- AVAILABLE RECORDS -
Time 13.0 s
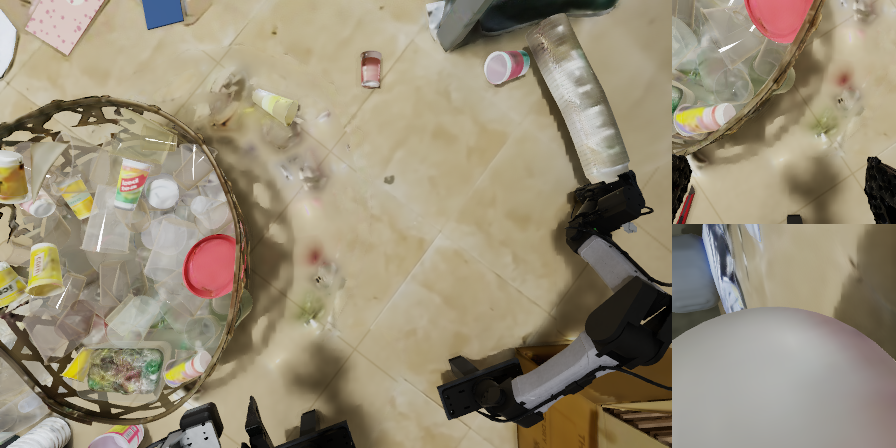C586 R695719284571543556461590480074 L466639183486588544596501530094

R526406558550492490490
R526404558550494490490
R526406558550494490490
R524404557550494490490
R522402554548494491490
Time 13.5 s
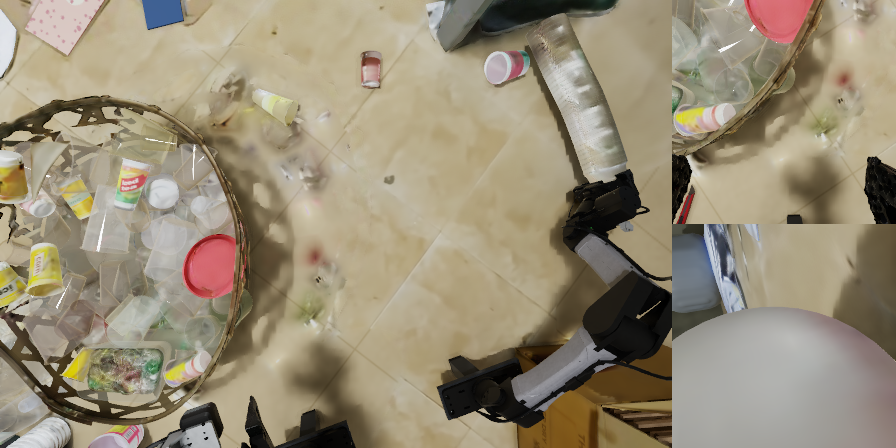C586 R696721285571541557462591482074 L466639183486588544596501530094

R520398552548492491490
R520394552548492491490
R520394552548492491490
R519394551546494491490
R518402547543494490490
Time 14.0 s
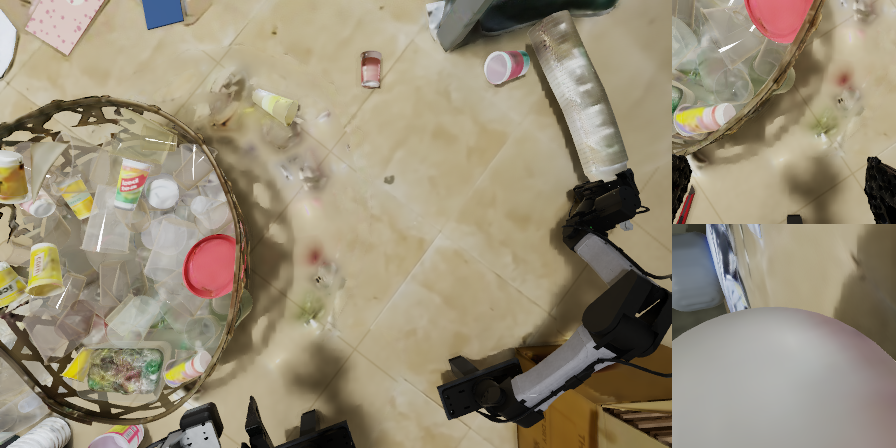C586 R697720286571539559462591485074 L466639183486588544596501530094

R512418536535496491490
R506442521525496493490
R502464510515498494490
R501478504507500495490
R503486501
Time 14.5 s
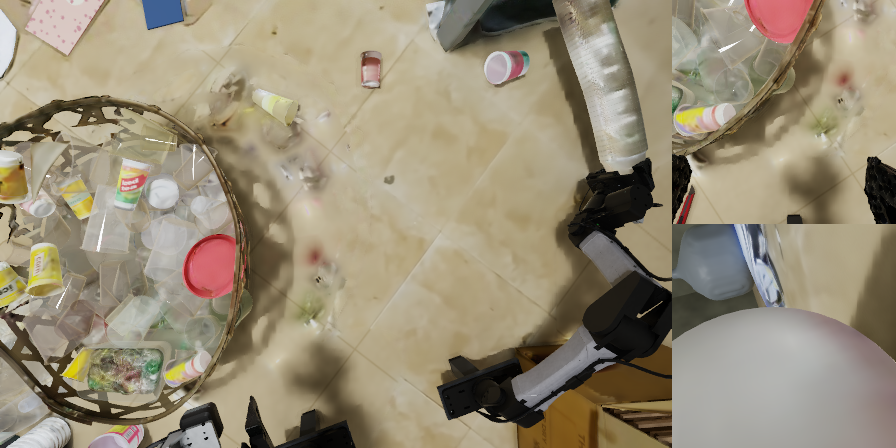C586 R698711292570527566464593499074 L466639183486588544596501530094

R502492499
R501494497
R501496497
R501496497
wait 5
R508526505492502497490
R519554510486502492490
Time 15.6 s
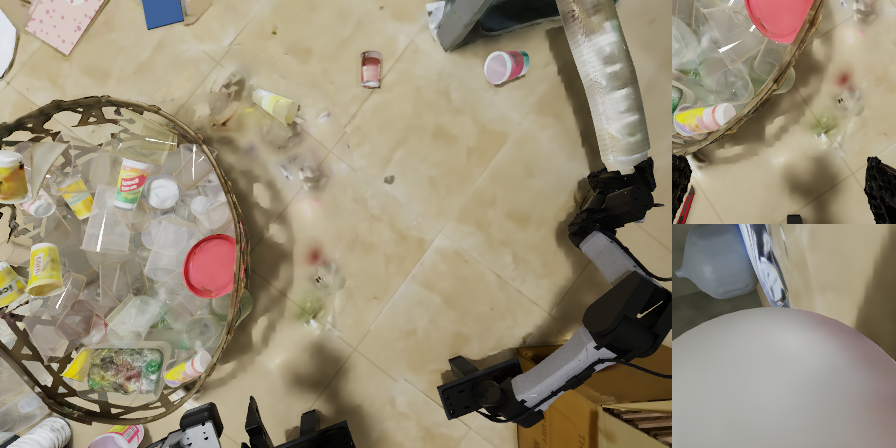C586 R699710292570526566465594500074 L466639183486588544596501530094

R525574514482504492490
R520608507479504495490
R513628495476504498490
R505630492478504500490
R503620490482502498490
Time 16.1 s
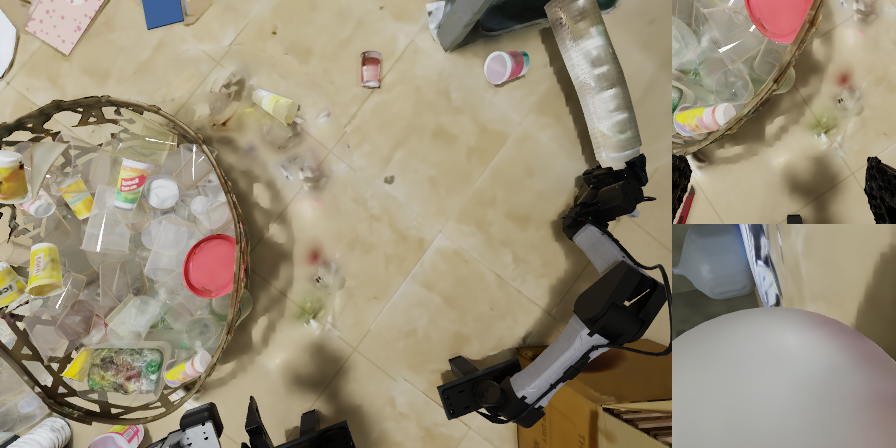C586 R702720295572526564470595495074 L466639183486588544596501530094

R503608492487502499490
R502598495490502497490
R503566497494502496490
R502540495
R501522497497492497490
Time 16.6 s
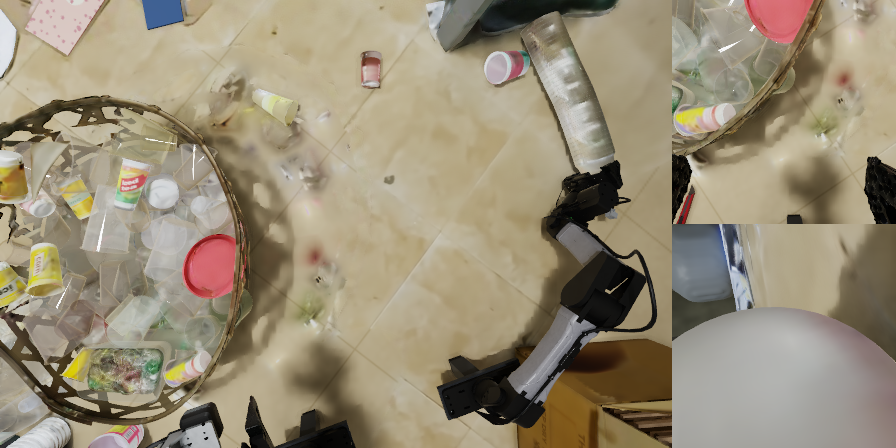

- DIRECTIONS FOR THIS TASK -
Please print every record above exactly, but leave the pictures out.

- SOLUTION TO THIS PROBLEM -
Time 13.0 s
C586 R695719284571543556461590480074 L466639183486588544596501530094

R526406558550492490490
R526404558550494490490
R526406558550494490490
R524404557550494490490
R522402554548494491490
Time 13.5 s
C586 R696721285571541557462591482074 L466639183486588544596501530094

R520398552548492491490
R520394552548492491490
R520394552548492491490
R519394551546494491490
R518402547543494490490
Time 14.0 s
C586 R697720286571539559462591485074 L466639183486588544596501530094

R512418536535496491490
R506442521525496493490
R502464510515498494490
R501478504507500495490
R503486501
Time 14.5 s
C586 R698711292570527566464593499074 L466639183486588544596501530094

R502492499
R501494497
R501496497
R501496497
wait 5
R508526505492502497490
R519554510486502492490
Time 15.6 s
C586 R699710292570526566465594500074 L466639183486588544596501530094

R525574514482504492490
R520608507479504495490
R513628495476504498490
R505630492478504500490
R503620490482502498490
Time 16.1 s
C586 R702720295572526564470595495074 L466639183486588544596501530094

R503608492487502499490
R502598495490502497490
R503566497494502496490
R502540495
R501522497497492497490
Time 16.6 s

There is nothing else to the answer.